Рука заметно дрожала, хотя Аменхотеп поддерживал ее другой рукой. В том-то и дело было, что и та рука тоже дрожала. Иосиф внимательно рассмотрел то, что ему показывали, после чего снова немного отошел от царского кресла. Богиня-матерь сказала:
– Ты волнуешься, Мени, это не на пользу здоровью твоего величества. После гаданья и всех этих разговоров тебе следовало бы отдохнуть, воспользовавшись отпущенным тебе временем, чтобы дать созреть твоим решениям как по поводу мер против возможного злополучья, так и по весьма важному вопросу перемены имени, тобою затронутому, а также, между прочим, относительно надлежащей награды этому прорицателю. Ляг в постель!
Но царь не захотел лечь в постель.
– Маменька, – воскликнул он, – от всего сердца прошу тебя, не требуй этого от меня сейчас, когда я так многообещающе разошелся! Уверяю тебя, мое величество полно сил, и ни малейшего признака усталости я не замечаю. Я взволнован прекрасным самочувствием и благодаря волнению прекрасно себя чувствую. Ты говоришь в точности так, как няньки в детские мои годы, – стоило мне развеселиться, они говорили: «Ты переутомился, наследник стран, тебе пора в постель». Тогда я приходил от этого в бешенство и начинал брыкаться от ярости. А теперь я большой и почтительно благодарю тебя за твою заботу. Но чутье мне говорит, что эта аудиенция может принести и другие прекрасные плоды и что куда лучше, чем в постели, мои решения созреют в беседе с этим ловким гадателем, которому я благодарен уже за одно то, что он представил мне случай поведать тебе о своем намерении принять более правдивое имя, включающее в себя имя Единственного, и называться Эхнатоном, чтобы мой отец был доволен тем, как меня зовут.
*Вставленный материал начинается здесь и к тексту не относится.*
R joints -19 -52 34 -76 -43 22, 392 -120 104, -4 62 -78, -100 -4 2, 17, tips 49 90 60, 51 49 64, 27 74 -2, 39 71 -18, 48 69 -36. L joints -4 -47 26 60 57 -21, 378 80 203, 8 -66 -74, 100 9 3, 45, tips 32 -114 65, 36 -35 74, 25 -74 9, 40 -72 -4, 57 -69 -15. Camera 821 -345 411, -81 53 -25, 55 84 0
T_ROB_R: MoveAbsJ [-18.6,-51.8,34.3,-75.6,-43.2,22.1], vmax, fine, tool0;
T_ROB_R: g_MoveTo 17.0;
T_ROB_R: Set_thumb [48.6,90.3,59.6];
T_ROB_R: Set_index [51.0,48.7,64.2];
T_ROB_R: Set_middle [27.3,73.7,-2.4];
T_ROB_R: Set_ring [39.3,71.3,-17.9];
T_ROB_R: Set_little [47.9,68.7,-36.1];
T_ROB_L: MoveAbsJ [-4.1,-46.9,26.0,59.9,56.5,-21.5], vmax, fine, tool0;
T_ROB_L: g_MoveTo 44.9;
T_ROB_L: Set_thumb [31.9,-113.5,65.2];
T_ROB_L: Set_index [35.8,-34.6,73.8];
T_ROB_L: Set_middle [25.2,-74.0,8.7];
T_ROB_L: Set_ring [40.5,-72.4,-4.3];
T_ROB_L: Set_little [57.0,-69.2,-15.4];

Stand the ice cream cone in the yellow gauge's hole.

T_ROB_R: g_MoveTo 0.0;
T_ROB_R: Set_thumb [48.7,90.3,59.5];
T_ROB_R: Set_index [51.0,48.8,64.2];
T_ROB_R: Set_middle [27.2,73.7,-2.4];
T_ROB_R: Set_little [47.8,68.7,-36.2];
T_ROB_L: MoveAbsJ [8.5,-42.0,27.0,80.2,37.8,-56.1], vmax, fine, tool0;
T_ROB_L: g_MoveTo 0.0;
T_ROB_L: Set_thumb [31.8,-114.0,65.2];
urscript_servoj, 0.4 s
Все должно называться его именем, а не именем Амуна, и если госпожа стран, которая наполняет дворец красотой, сладчайшая Тити, счастливо разрешится вскоре от бремени, то царское дитя, независимо от того, будет ли это принц или принцесса, следует назвать Меритатон, чтобы его любил тот, кто олицетворяет любовь, – хотя бы я и накликал этим неприятный визит карнакского владыки, который явится ко мне с жалобой и начнет нудно стращать меня гневом овна, – как-нибудь вынесу. Все вынесу из любви к отцу моему небесному.
– Фараон, – сказала мать, – ты забываешь, что мы не одни и что эти вещи, требующие ума и выдержки, лучше было бы обсуждать не при этом прорицателе из народа.
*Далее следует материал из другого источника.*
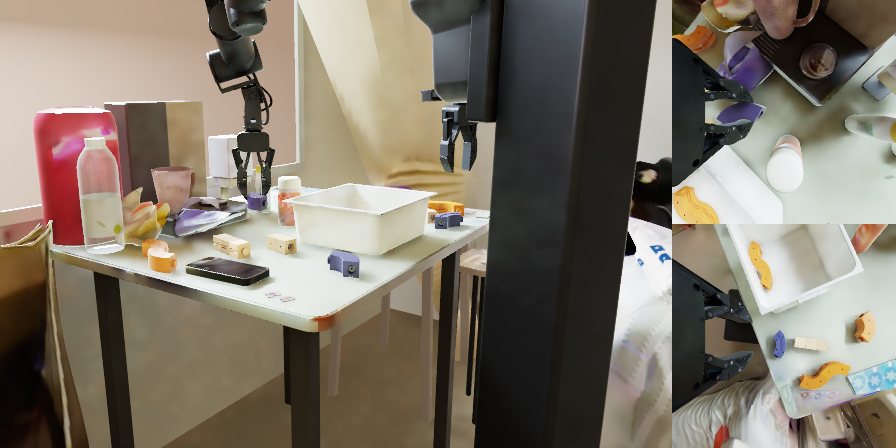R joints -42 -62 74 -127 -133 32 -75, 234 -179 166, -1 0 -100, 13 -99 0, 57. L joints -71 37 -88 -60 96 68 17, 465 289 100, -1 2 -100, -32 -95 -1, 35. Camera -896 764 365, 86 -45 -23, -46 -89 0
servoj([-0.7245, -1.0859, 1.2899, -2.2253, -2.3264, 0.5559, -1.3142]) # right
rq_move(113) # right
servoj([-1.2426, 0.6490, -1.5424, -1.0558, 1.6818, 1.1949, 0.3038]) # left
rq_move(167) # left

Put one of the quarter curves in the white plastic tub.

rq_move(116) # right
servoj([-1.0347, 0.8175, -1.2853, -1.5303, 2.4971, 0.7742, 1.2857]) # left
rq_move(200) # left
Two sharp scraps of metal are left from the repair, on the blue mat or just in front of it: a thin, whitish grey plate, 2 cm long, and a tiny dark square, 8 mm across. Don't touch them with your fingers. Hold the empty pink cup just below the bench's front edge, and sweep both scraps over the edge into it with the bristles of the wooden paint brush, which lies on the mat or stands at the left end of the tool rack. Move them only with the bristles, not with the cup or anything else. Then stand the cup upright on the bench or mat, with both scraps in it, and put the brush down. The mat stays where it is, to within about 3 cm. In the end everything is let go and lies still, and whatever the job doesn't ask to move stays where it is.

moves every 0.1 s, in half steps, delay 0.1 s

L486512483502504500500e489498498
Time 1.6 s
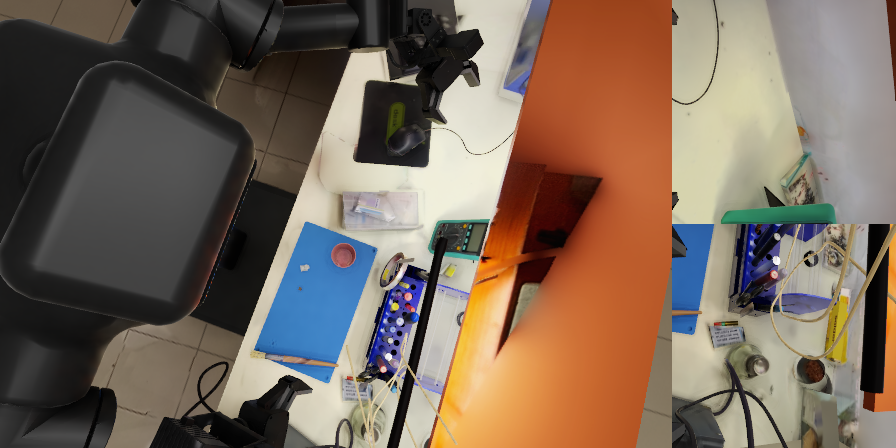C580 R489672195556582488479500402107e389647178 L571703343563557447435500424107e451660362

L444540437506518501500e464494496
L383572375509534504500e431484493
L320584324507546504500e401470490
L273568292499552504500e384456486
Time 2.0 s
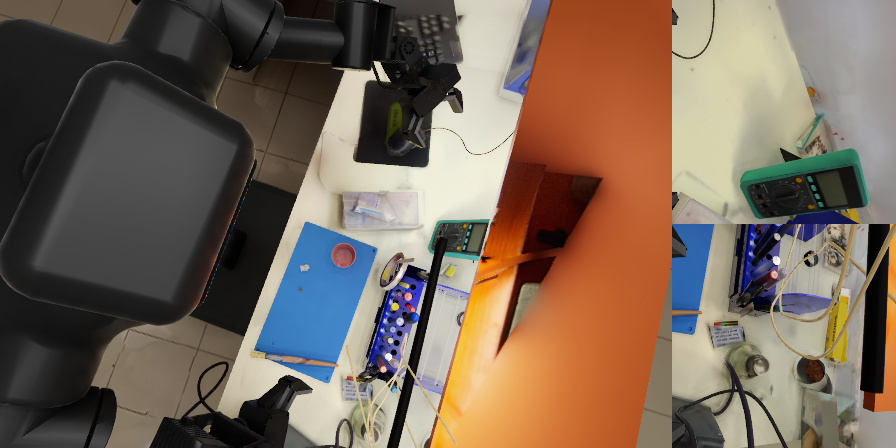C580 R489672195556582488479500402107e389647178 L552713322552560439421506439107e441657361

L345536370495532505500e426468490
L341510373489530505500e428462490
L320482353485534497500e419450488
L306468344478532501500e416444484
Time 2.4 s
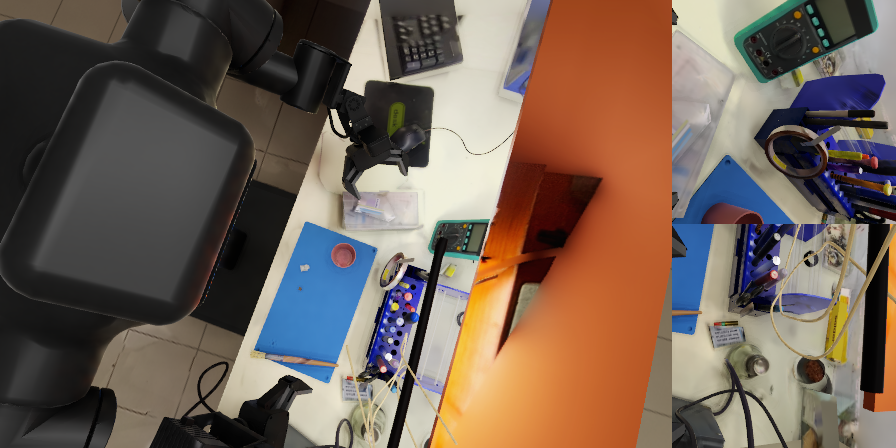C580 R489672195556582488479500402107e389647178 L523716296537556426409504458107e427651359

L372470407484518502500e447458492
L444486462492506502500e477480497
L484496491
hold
– Ничего, маменька! – ответил Аменхотеп. – Он из семьи по-своему благородной, это он сам дал нам понять, – сын плута и миловидной красавицы, в чем есть, по-моему, какая-то привлекательность, а то, что его уже в детстве называли агнцем, свидетельствует и об известной изысканности. Детей из низших слоев так не называют. Кроме того, мне кажется, что он способен многое понять и на многое ответить, но прежде всего – что он любит меня и готов мне помочь, как уже помог мне в истолковании снов, а также своим оригинальным мнением, что имя должно зависеть от обстоятельств и самочувствия. Все было бы чудесно, если бы мне только больше нравилось имя, которым он себя называет… Не хочу быть нелюбезным и огорчать тебя, – повернулся он к Иосифу, – но меня лично огорчает имя, тобою принятое – Озарсиф, ведь это же имя мертвеца: умершего быка, например, зовут Озар-Хапи, оно содержит в себе имя Усира, страшного властелина мертвых, сидящего с весами на судейском кресле, который только справедлив, но безжалостен и перед чьим приговором дрожит запуганная душа. Вообще вся эта старая вера – сплошное запугивание, а сама она мертва, это, так сказать, Озарвера, и сын моего отца не верит в нее!
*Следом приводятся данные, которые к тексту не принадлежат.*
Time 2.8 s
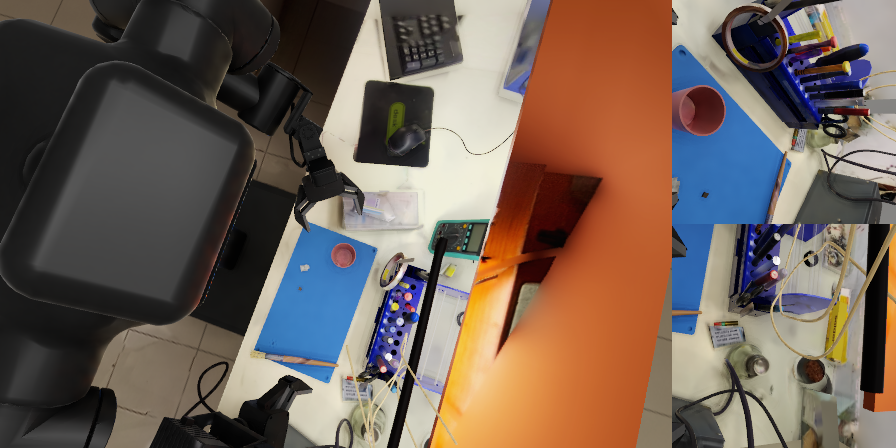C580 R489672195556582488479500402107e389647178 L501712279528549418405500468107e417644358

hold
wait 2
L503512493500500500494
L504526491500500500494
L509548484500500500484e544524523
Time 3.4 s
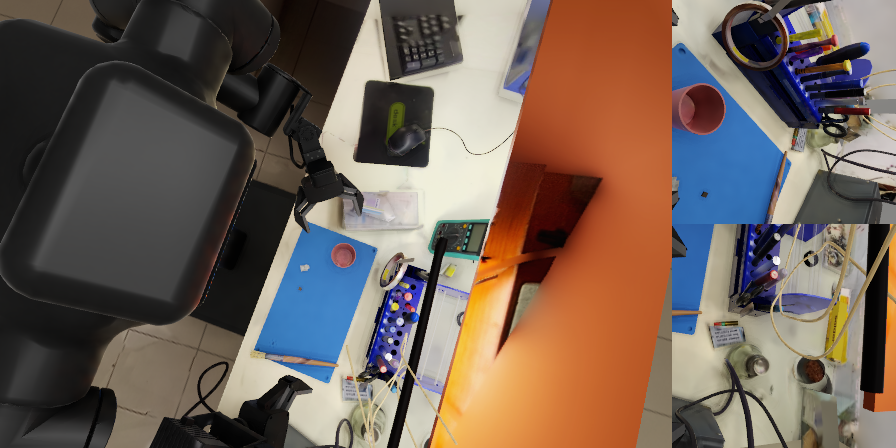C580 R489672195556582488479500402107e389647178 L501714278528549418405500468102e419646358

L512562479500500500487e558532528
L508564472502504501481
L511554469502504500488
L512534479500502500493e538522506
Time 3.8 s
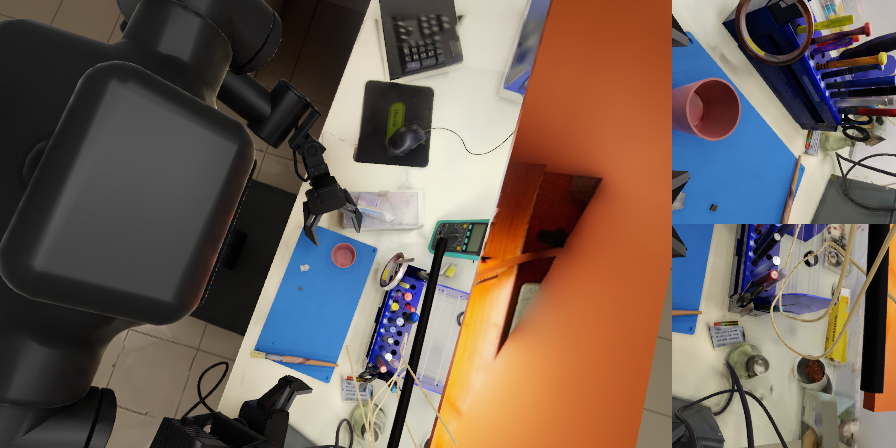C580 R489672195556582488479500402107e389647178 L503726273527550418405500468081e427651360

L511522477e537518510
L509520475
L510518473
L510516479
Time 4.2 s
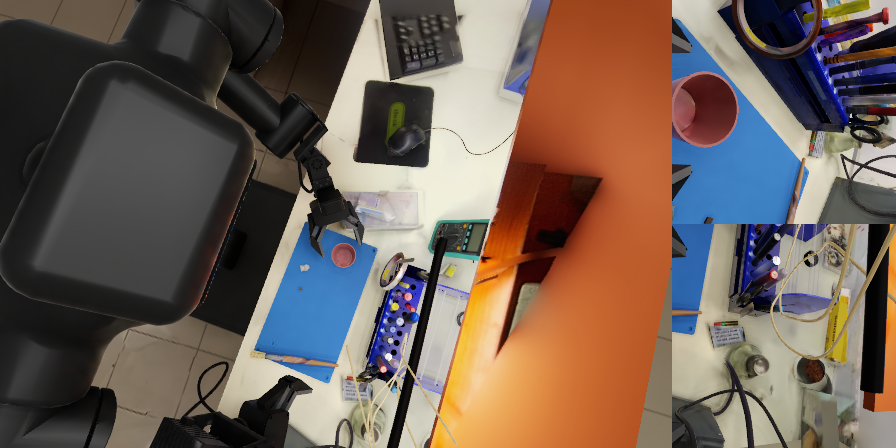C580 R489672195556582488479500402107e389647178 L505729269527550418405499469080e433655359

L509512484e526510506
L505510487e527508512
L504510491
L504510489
– Фараон, – послышался снова голос матери, – мне опять приходится призывать тебя к осторожности, и я не стесняюсь сделать это в присутствии чужеземного толкователя, коль скоро ты удостоил его такого продолжительного приема и только на основании его слов, что в детстве его называли агнцем, сделал вывод о его высоком происхождении. Так пусть он услышит, что я призываю тебя к мудрости и умеренности. Довольно того, что ты всячески стараешься ослабить Амуна и противишься его всевластию, постепенно и по возможности отделяя его от Ра, от единственного жителя горизонта – Атона, уже для этого нужен величайший ум, нужно политическое чутье, нужно, наконец, хладнокровье, ибо запальчивая опрометчивость не доведет до добра. Но да остережется твое величество посягать и на веру народа в Усира, царя преисподней, к которому он привязан как ни к какому другому божеству, потому что перед ним все равны и каждый надеется войти в него со своим именем. Пощади пристрастие большинства, ибо все, что ты дашь Атону, умалив Амуна, ты сам же и отнимешь у него, оскорбив Усира!
– Ах, маменька, уверяю тебя, народ только воображает, что он так привязан к Усиру! – воскликнул Аменхотеп. – Что хорошего в том, что, держа путь к судейскому креслу, душа должна пройти семижды семь полей ужаса, осаждаемых демонами, которые на каждом шагу спрашивают с нее одно из трехсот шестидесяти неудобозапоминаемых заклинаний, – бедная душа должна знать их наизусть и назвать каждое в положенном месте, иначе ее не пропустят и сожрут прежде, чем она доберется до престола, где ее, впрочем, опять-таки вполне могут сожрать, если весы покажут, что у нее слишком легкое сердце, ибо в этом случае она будет передана чудовищному псу Аменте. Что тут, скажи на милость, хорошего – это же не имеет ничего общего с любовью и добротой небесного моего отца! Перед Усиром, царем преисподней, все равны, – да, равны в страхе! А перед Ним все будут равны в радости. Так же обстоит дело и с всеобщностью Амуна и Атона. Амун тоже хочет стать с помощью Ра всеобщим богом и объединить мир в своем культе. В этом они сходятся. Амун хочет добиться единства мира властью нерушимого страха, а это ложное и мрачное единство, которого отец мой не хочет, ибо он хочет объединить своих детей в радости и в нежности!
– Мени, – сказала мать приглушенно, – было бы лучше, если бы ты поберег себя и твое величество не говорило так много о радости и о нежности. Я по опыту знаю, что такие речи опасны для тебя, они выводят тебя из равновесия.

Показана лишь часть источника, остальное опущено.